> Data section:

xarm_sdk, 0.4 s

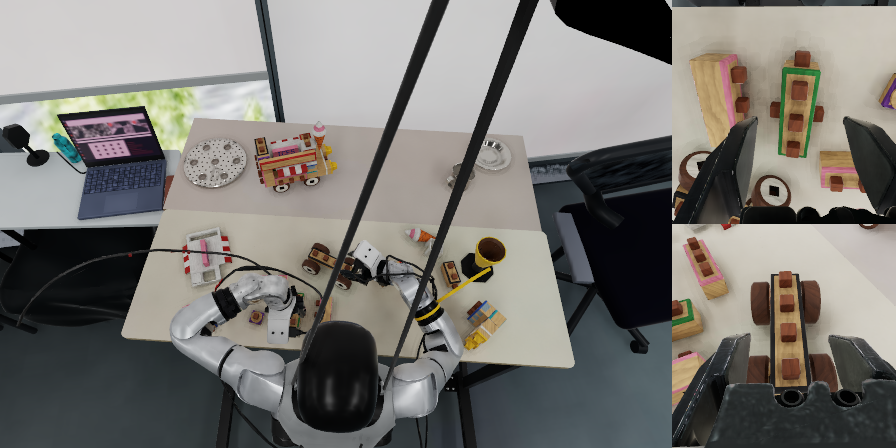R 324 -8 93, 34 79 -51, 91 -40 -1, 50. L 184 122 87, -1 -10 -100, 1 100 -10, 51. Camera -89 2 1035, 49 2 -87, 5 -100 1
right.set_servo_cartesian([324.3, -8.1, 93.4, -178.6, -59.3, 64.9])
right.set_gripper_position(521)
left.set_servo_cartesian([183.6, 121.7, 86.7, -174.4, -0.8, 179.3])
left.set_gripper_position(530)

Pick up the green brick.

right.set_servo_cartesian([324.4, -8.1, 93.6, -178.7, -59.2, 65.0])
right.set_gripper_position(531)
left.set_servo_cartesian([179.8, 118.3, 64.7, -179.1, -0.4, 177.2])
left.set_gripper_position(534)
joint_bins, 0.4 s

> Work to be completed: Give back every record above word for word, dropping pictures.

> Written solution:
xarm_sdk, 0.4 s

R 324 -8 93, 34 79 -51, 91 -40 -1, 50. L 184 122 87, -1 -10 -100, 1 100 -10, 51. Camera -89 2 1035, 49 2 -87, 5 -100 1
right.set_servo_cartesian([324.3, -8.1, 93.4, -178.6, -59.3, 64.9])
right.set_gripper_position(521)
left.set_servo_cartesian([183.6, 121.7, 86.7, -174.4, -0.8, 179.3])
left.set_gripper_position(530)

Pick up the green brick.

right.set_servo_cartesian([324.4, -8.1, 93.6, -178.7, -59.2, 65.0])
right.set_gripper_position(531)
left.set_servo_cartesian([179.8, 118.3, 64.7, -179.1, -0.4, 177.2])
left.set_gripper_position(534)
joint_bins, 0.4 s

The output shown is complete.